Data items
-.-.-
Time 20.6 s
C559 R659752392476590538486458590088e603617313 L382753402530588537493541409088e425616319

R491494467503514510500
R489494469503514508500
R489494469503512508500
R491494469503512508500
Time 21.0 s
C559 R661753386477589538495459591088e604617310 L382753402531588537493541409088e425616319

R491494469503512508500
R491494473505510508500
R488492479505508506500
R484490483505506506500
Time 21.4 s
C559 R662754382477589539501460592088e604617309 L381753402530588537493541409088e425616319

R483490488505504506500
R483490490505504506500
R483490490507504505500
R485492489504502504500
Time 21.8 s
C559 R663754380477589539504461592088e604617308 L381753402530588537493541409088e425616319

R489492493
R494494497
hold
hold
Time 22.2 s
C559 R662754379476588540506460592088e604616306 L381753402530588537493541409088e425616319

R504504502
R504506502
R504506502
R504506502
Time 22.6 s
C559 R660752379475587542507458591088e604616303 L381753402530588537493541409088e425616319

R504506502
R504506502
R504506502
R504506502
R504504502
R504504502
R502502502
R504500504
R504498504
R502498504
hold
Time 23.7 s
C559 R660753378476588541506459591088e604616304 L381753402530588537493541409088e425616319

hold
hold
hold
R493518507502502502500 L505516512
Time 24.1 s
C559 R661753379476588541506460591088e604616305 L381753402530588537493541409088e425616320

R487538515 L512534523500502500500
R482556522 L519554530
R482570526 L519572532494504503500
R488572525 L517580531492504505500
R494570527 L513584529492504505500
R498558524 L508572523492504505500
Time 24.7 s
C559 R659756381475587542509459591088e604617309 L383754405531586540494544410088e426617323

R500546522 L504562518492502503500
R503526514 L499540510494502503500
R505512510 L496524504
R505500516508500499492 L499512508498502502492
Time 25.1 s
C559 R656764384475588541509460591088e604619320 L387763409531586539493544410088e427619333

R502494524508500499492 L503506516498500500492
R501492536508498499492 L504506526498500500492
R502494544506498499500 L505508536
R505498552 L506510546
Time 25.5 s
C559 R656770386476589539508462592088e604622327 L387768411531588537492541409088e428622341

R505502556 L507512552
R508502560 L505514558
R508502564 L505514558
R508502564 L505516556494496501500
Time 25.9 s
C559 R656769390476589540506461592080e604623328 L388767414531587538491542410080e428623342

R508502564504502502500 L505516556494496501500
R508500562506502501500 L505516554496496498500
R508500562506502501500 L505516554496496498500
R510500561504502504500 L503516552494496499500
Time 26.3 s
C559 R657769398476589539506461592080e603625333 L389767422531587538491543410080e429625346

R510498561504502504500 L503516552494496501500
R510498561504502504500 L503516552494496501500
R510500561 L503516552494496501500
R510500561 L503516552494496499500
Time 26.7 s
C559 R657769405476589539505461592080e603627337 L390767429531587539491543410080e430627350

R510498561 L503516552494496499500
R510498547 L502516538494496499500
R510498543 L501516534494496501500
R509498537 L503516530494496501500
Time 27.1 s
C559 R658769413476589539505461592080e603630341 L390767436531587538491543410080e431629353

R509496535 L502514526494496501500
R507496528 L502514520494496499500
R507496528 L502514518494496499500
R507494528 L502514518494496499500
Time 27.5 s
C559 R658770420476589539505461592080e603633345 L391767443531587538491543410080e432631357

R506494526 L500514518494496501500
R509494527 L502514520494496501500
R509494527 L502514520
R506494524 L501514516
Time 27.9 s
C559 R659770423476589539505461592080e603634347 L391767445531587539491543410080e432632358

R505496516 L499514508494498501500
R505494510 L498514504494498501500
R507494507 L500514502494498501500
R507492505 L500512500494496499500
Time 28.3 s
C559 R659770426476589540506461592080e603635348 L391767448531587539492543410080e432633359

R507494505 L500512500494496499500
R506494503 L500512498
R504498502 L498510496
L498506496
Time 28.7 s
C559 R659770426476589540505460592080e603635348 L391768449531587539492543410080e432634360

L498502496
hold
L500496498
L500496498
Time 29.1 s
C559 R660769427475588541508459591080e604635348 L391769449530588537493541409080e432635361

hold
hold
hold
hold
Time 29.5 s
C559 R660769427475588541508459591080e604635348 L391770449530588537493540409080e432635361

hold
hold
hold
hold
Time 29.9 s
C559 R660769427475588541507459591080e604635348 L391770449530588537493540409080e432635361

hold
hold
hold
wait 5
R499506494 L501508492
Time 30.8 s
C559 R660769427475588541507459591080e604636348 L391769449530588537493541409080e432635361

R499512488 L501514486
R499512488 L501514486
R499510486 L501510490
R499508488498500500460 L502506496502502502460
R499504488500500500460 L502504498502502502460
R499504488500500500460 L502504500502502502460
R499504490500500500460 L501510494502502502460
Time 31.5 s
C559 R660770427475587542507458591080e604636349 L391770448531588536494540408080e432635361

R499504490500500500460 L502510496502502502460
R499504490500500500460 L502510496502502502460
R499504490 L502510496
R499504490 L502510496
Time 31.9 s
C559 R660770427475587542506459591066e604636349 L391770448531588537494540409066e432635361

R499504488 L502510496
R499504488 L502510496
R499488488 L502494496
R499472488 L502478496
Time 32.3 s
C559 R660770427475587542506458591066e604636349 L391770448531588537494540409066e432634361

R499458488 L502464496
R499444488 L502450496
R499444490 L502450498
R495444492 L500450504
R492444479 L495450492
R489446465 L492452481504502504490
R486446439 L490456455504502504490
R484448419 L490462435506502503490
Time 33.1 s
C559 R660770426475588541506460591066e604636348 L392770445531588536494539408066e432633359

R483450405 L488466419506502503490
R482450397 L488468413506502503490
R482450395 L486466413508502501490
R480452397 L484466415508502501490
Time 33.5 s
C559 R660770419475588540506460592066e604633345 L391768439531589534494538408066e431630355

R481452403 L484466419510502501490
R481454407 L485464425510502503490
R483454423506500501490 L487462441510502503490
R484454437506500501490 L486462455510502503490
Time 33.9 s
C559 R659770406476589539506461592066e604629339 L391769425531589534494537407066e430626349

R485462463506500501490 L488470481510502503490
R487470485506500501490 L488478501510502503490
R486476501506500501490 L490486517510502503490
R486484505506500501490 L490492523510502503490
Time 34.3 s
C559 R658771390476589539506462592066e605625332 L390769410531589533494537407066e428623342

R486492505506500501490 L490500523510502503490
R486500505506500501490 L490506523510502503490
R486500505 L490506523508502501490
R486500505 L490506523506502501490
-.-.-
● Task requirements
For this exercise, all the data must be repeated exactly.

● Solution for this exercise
Time 20.6 s
C559 R659752392476590538486458590088e603617313 L382753402530588537493541409088e425616319

R491494467503514510500
R489494469503514508500
R489494469503512508500
R491494469503512508500
Time 21.0 s
C559 R661753386477589538495459591088e604617310 L382753402531588537493541409088e425616319

R491494469503512508500
R491494473505510508500
R488492479505508506500
R484490483505506506500
Time 21.4 s
C559 R662754382477589539501460592088e604617309 L381753402530588537493541409088e425616319

R483490488505504506500
R483490490505504506500
R483490490507504505500
R485492489504502504500
Time 21.8 s
C559 R663754380477589539504461592088e604617308 L381753402530588537493541409088e425616319

R489492493
R494494497
hold
hold
Time 22.2 s
C559 R662754379476588540506460592088e604616306 L381753402530588537493541409088e425616319

R504504502
R504506502
R504506502
R504506502
Time 22.6 s
C559 R660752379475587542507458591088e604616303 L381753402530588537493541409088e425616319

R504506502
R504506502
R504506502
R504506502
R504504502
R504504502
R502502502
R504500504
R504498504
R502498504
hold
Time 23.7 s
C559 R660753378476588541506459591088e604616304 L381753402530588537493541409088e425616319

hold
hold
hold
R493518507502502502500 L505516512
Time 24.1 s
C559 R661753379476588541506460591088e604616305 L381753402530588537493541409088e425616320

R487538515 L512534523500502500500
R482556522 L519554530
R482570526 L519572532494504503500
R488572525 L517580531492504505500
R494570527 L513584529492504505500
R498558524 L508572523492504505500
Time 24.7 s
C559 R659756381475587542509459591088e604617309 L383754405531586540494544410088e426617323

R500546522 L504562518492502503500
R503526514 L499540510494502503500
R505512510 L496524504
R505500516508500499492 L499512508498502502492
Time 25.1 s
C559 R656764384475588541509460591088e604619320 L387763409531586539493544410088e427619333

R502494524508500499492 L503506516498500500492
R501492536508498499492 L504506526498500500492
R502494544506498499500 L505508536
R505498552 L506510546
Time 25.5 s
C559 R656770386476589539508462592088e604622327 L387768411531588537492541409088e428622341

R505502556 L507512552
R508502560 L505514558
R508502564 L505514558
R508502564 L505516556494496501500
Time 25.9 s
C559 R656769390476589540506461592080e604623328 L388767414531587538491542410080e428623342

R508502564504502502500 L505516556494496501500
R508500562506502501500 L505516554496496498500
R508500562506502501500 L505516554496496498500
R510500561504502504500 L503516552494496499500
Time 26.3 s
C559 R657769398476589539506461592080e603625333 L389767422531587538491543410080e429625346

R510498561504502504500 L503516552494496501500
R510498561504502504500 L503516552494496501500
R510500561 L503516552494496501500
R510500561 L503516552494496499500
Time 26.7 s
C559 R657769405476589539505461592080e603627337 L390767429531587539491543410080e430627350

R510498561 L503516552494496499500
R510498547 L502516538494496499500
R510498543 L501516534494496501500
R509498537 L503516530494496501500
Time 27.1 s
C559 R658769413476589539505461592080e603630341 L390767436531587538491543410080e431629353

R509496535 L502514526494496501500
R507496528 L502514520494496499500
R507496528 L502514518494496499500
R507494528 L502514518494496499500
Time 27.5 s
C559 R658770420476589539505461592080e603633345 L391767443531587538491543410080e432631357

R506494526 L500514518494496501500
R509494527 L502514520494496501500
R509494527 L502514520
R506494524 L501514516
Time 27.9 s
C559 R659770423476589539505461592080e603634347 L391767445531587539491543410080e432632358

R505496516 L499514508494498501500
R505494510 L498514504494498501500
R507494507 L500514502494498501500
R507492505 L500512500494496499500
Time 28.3 s
C559 R659770426476589540506461592080e603635348 L391767448531587539492543410080e432633359

R507494505 L500512500494496499500
R506494503 L500512498
R504498502 L498510496
L498506496
Time 28.7 s
C559 R659770426476589540505460592080e603635348 L391768449531587539492543410080e432634360

L498502496
hold
L500496498
L500496498
Time 29.1 s
C559 R660769427475588541508459591080e604635348 L391769449530588537493541409080e432635361

hold
hold
hold
hold
Time 29.5 s
C559 R660769427475588541508459591080e604635348 L391770449530588537493540409080e432635361

hold
hold
hold
hold
Time 29.9 s
C559 R660769427475588541507459591080e604635348 L391770449530588537493540409080e432635361

hold
hold
hold
wait 5
R499506494 L501508492
Time 30.8 s
C559 R660769427475588541507459591080e604636348 L391769449530588537493541409080e432635361

R499512488 L501514486
R499512488 L501514486
R499510486 L501510490
R499508488498500500460 L502506496502502502460
R499504488500500500460 L502504498502502502460
R499504488500500500460 L502504500502502502460
R499504490500500500460 L501510494502502502460
Time 31.5 s
C559 R660770427475587542507458591080e604636349 L391770448531588536494540408080e432635361

R499504490500500500460 L502510496502502502460
R499504490500500500460 L502510496502502502460
R499504490 L502510496
R499504490 L502510496
Time 31.9 s
C559 R660770427475587542506459591066e604636349 L391770448531588537494540409066e432635361

R499504488 L502510496
R499504488 L502510496
R499488488 L502494496
R499472488 L502478496
Time 32.3 s
C559 R660770427475587542506458591066e604636349 L391770448531588537494540409066e432634361

R499458488 L502464496
R499444488 L502450496
R499444490 L502450498
R495444492 L500450504
R492444479 L495450492
R489446465 L492452481504502504490
R486446439 L490456455504502504490
R484448419 L490462435506502503490
Time 33.1 s
C559 R660770426475588541506460591066e604636348 L392770445531588536494539408066e432633359

R483450405 L488466419506502503490
R482450397 L488468413506502503490
R482450395 L486466413508502501490
R480452397 L484466415508502501490
Time 33.5 s
C559 R660770419475588540506460592066e604633345 L391768439531589534494538408066e431630355

R481452403 L484466419510502501490
R481454407 L485464425510502503490
R483454423506500501490 L487462441510502503490
R484454437506500501490 L486462455510502503490
Time 33.9 s
C559 R659770406476589539506461592066e604629339 L391769425531589534494537407066e430626349

R485462463506500501490 L488470481510502503490
R487470485506500501490 L488478501510502503490
R486476501506500501490 L490486517510502503490
R486484505506500501490 L490492523510502503490
Time 34.3 s
C559 R658771390476589539506462592066e605625332 L390769410531589533494537407066e428623342

R486492505506500501490 L490500523510502503490
R486500505506500501490 L490506523510502503490
R486500505 L490506523508502501490
R486500505 L490506523506502501490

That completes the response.